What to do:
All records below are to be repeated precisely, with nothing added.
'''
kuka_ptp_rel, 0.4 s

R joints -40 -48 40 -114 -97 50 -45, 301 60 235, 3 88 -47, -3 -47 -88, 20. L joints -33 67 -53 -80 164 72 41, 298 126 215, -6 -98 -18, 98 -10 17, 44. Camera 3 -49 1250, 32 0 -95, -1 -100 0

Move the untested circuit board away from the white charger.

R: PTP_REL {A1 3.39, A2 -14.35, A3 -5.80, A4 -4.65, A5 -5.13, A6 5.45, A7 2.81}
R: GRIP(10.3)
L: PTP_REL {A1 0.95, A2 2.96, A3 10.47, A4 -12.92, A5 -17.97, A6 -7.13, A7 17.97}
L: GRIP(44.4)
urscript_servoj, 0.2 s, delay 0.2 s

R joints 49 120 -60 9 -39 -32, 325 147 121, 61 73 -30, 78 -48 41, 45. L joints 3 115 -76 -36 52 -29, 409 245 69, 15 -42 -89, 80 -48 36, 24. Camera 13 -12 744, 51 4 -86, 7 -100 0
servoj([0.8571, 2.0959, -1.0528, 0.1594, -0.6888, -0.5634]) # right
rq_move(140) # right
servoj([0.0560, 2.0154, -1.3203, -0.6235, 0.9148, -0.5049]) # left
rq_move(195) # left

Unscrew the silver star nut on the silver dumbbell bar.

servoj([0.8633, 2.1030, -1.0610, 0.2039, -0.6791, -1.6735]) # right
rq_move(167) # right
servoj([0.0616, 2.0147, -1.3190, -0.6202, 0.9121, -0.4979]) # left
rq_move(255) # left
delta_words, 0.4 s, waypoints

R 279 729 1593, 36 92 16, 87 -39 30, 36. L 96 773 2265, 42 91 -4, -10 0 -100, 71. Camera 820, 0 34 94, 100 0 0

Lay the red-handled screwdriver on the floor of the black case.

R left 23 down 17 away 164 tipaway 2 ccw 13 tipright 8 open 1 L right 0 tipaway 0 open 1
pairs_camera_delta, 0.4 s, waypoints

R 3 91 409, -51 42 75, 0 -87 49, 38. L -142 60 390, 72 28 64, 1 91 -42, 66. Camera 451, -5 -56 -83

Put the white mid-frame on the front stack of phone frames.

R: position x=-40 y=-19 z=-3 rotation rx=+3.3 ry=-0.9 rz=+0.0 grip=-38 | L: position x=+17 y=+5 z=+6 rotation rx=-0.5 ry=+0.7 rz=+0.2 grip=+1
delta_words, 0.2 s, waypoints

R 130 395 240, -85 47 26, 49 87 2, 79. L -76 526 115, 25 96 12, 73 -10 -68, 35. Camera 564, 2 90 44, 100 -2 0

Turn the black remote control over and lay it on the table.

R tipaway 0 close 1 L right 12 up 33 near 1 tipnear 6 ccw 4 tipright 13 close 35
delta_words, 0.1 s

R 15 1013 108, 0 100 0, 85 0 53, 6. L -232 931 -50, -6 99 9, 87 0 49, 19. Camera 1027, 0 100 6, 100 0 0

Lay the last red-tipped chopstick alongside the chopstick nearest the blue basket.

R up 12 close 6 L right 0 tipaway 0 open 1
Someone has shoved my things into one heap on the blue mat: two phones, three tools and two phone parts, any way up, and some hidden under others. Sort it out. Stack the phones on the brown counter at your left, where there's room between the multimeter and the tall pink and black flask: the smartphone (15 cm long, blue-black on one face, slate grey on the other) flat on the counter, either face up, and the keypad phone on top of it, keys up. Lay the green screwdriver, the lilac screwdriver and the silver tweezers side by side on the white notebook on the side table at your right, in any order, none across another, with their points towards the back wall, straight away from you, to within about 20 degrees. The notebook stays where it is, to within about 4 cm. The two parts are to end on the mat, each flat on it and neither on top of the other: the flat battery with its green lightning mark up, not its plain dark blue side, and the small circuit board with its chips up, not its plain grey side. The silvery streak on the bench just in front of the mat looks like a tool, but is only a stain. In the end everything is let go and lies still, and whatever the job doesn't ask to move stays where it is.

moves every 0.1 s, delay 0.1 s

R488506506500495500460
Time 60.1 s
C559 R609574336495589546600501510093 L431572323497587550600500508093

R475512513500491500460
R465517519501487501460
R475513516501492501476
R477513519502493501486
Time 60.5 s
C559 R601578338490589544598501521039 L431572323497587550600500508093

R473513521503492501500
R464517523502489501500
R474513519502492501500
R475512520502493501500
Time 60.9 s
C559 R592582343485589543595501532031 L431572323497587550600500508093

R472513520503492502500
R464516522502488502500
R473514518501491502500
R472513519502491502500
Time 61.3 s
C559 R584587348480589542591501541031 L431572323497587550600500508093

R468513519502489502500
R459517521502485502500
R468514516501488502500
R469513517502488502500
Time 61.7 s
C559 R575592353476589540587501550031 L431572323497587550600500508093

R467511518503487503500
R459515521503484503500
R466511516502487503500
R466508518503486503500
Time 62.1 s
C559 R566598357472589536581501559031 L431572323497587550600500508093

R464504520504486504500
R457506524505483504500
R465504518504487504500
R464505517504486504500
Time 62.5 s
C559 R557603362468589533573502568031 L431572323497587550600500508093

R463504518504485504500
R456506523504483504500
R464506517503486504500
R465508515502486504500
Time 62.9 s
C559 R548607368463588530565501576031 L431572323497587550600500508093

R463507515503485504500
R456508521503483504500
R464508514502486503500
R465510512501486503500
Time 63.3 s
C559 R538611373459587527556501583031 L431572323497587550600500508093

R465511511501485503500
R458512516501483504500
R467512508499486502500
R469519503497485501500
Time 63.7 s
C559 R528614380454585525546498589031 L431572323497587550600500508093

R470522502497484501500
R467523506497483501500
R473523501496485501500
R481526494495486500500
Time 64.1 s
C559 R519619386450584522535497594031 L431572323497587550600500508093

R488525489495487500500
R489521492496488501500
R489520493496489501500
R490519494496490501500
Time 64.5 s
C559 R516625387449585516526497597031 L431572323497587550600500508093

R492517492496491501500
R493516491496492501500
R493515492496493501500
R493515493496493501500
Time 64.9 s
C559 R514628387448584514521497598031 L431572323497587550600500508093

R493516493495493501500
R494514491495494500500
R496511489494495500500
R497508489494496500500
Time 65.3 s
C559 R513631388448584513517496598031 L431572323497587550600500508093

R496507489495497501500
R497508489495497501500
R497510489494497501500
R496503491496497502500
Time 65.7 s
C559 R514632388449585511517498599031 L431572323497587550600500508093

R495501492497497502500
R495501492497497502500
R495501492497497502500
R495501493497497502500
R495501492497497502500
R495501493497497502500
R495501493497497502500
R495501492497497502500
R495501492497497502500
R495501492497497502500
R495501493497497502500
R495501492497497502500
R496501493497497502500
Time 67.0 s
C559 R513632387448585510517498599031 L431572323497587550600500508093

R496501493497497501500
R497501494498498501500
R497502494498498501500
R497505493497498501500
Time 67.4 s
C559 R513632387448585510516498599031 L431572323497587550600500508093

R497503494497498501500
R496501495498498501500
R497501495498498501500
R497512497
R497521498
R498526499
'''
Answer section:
kuka_ptp_rel, 0.4 s

R joints -40 -48 40 -114 -97 50 -45, 301 60 235, 3 88 -47, -3 -47 -88, 20. L joints -33 67 -53 -80 164 72 41, 298 126 215, -6 -98 -18, 98 -10 17, 44. Camera 3 -49 1250, 32 0 -95, -1 -100 0

Move the untested circuit board away from the white charger.

R: PTP_REL {A1 3.39, A2 -14.35, A3 -5.80, A4 -4.65, A5 -5.13, A6 5.45, A7 2.81}
R: GRIP(10.3)
L: PTP_REL {A1 0.95, A2 2.96, A3 10.47, A4 -12.92, A5 -17.97, A6 -7.13, A7 17.97}
L: GRIP(44.4)
urscript_servoj, 0.2 s, delay 0.2 s

R joints 49 120 -60 9 -39 -32, 325 147 121, 61 73 -30, 78 -48 41, 45. L joints 3 115 -76 -36 52 -29, 409 245 69, 15 -42 -89, 80 -48 36, 24. Camera 13 -12 744, 51 4 -86, 7 -100 0
servoj([0.8571, 2.0959, -1.0528, 0.1594, -0.6888, -0.5634]) # right
rq_move(140) # right
servoj([0.0560, 2.0154, -1.3203, -0.6235, 0.9148, -0.5049]) # left
rq_move(195) # left

Unscrew the silver star nut on the silver dumbbell bar.

servoj([0.8633, 2.1030, -1.0610, 0.2039, -0.6791, -1.6735]) # right
rq_move(167) # right
servoj([0.0616, 2.0147, -1.3190, -0.6202, 0.9121, -0.4979]) # left
rq_move(255) # left
delta_words, 0.4 s, waypoints

R 279 729 1593, 36 92 16, 87 -39 30, 36. L 96 773 2265, 42 91 -4, -10 0 -100, 71. Camera 820, 0 34 94, 100 0 0

Lay the red-handled screwdriver on the floor of the black case.

R left 23 down 17 away 164 tipaway 2 ccw 13 tipright 8 open 1 L right 0 tipaway 0 open 1
pairs_camera_delta, 0.4 s, waypoints

R 3 91 409, -51 42 75, 0 -87 49, 38. L -142 60 390, 72 28 64, 1 91 -42, 66. Camera 451, -5 -56 -83

Put the white mid-frame on the front stack of phone frames.

R: position x=-40 y=-19 z=-3 rotation rx=+3.3 ry=-0.9 rz=+0.0 grip=-38 | L: position x=+17 y=+5 z=+6 rotation rx=-0.5 ry=+0.7 rz=+0.2 grip=+1
delta_words, 0.2 s, waypoints

R 130 395 240, -85 47 26, 49 87 2, 79. L -76 526 115, 25 96 12, 73 -10 -68, 35. Camera 564, 2 90 44, 100 -2 0

Turn the black remote control over and lay it on the table.

R tipaway 0 close 1 L right 12 up 33 near 1 tipnear 6 ccw 4 tipright 13 close 35
delta_words, 0.1 s

R 15 1013 108, 0 100 0, 85 0 53, 6. L -232 931 -50, -6 99 9, 87 0 49, 19. Camera 1027, 0 100 6, 100 0 0

Lay the last red-tipped chopstick alongside the chopstick nearest the blue basket.

R up 12 close 6 L right 0 tipaway 0 open 1
Someone has shoved my things into one heap on the blue mat: two phones, three tools and two phone parts, any way up, and some hidden under others. Sort it out. Stack the phones on the brown counter at your left, where there's room between the multimeter and the tall pink and black flask: the smartphone (15 cm long, blue-black on one face, slate grey on the other) flat on the counter, either face up, and the keypad phone on top of it, keys up. Lay the green screwdriver, the lilac screwdriver and the silver tweezers side by side on the white notebook on the side table at your right, in any order, none across another, with their points towards the back wall, straight away from you, to within about 20 degrees. The notebook stays where it is, to within about 4 cm. The two parts are to end on the mat, each flat on it and neither on top of the other: the flat battery with its green lightning mark up, not its plain dark blue side, and the small circuit board with its chips up, not its plain grey side. The silvery streak on the bench just in front of the mat looks like a tool, but is only a stain. In the end everything is let go and lies still, and whatever the job doesn't ask to move stays where it is.

moves every 0.1 s, delay 0.1 s

R488506506500495500460
Time 60.1 s
C559 R609574336495589546600501510093 L431572323497587550600500508093

R475512513500491500460
R465517519501487501460
R475513516501492501476
R477513519502493501486
Time 60.5 s
C559 R601578338490589544598501521039 L431572323497587550600500508093

R473513521503492501500
R464517523502489501500
R474513519502492501500
R475512520502493501500
Time 60.9 s
C559 R592582343485589543595501532031 L431572323497587550600500508093

R472513520503492502500
R464516522502488502500
R473514518501491502500
R472513519502491502500
Time 61.3 s
C559 R584587348480589542591501541031 L431572323497587550600500508093

R468513519502489502500
R459517521502485502500
R468514516501488502500
R469513517502488502500
Time 61.7 s
C559 R575592353476589540587501550031 L431572323497587550600500508093

R467511518503487503500
R459515521503484503500
R466511516502487503500
R466508518503486503500
Time 62.1 s
C559 R566598357472589536581501559031 L431572323497587550600500508093

R464504520504486504500
R457506524505483504500
R465504518504487504500
R464505517504486504500
Time 62.5 s
C559 R557603362468589533573502568031 L431572323497587550600500508093

R463504518504485504500
R456506523504483504500
R464506517503486504500
R465508515502486504500
Time 62.9 s
C559 R548607368463588530565501576031 L431572323497587550600500508093

R463507515503485504500
R456508521503483504500
R464508514502486503500
R465510512501486503500
Time 63.3 s
C559 R538611373459587527556501583031 L431572323497587550600500508093

R465511511501485503500
R458512516501483504500
R467512508499486502500
R469519503497485501500
Time 63.7 s
C559 R528614380454585525546498589031 L431572323497587550600500508093

R470522502497484501500
R467523506497483501500
R473523501496485501500
R481526494495486500500
Time 64.1 s
C559 R519619386450584522535497594031 L431572323497587550600500508093

R488525489495487500500
R489521492496488501500
R489520493496489501500
R490519494496490501500
Time 64.5 s
C559 R516625387449585516526497597031 L431572323497587550600500508093

R492517492496491501500
R493516491496492501500
R493515492496493501500
R493515493496493501500
Time 64.9 s
C559 R514628387448584514521497598031 L431572323497587550600500508093

R493516493495493501500
R494514491495494500500
R496511489494495500500
R497508489494496500500
Time 65.3 s
C559 R513631388448584513517496598031 L431572323497587550600500508093

R496507489495497501500
R497508489495497501500
R497510489494497501500
R496503491496497502500
Time 65.7 s
C559 R514632388449585511517498599031 L431572323497587550600500508093

R495501492497497502500
R495501492497497502500
R495501492497497502500
R495501493497497502500
R495501492497497502500
R495501493497497502500
R495501493497497502500
R495501492497497502500
R495501492497497502500
R495501492497497502500
R495501493497497502500
R495501492497497502500
R496501493497497502500
Time 67.0 s
C559 R513632387448585510517498599031 L431572323497587550600500508093

R496501493497497501500
R497501494498498501500
R497502494498498501500
R497505493497498501500
Time 67.4 s
C559 R513632387448585510516498599031 L431572323497587550600500508093

R497503494497498501500
R496501495498498501500
R497501495498498501500
R497512497
R497521498
R498526499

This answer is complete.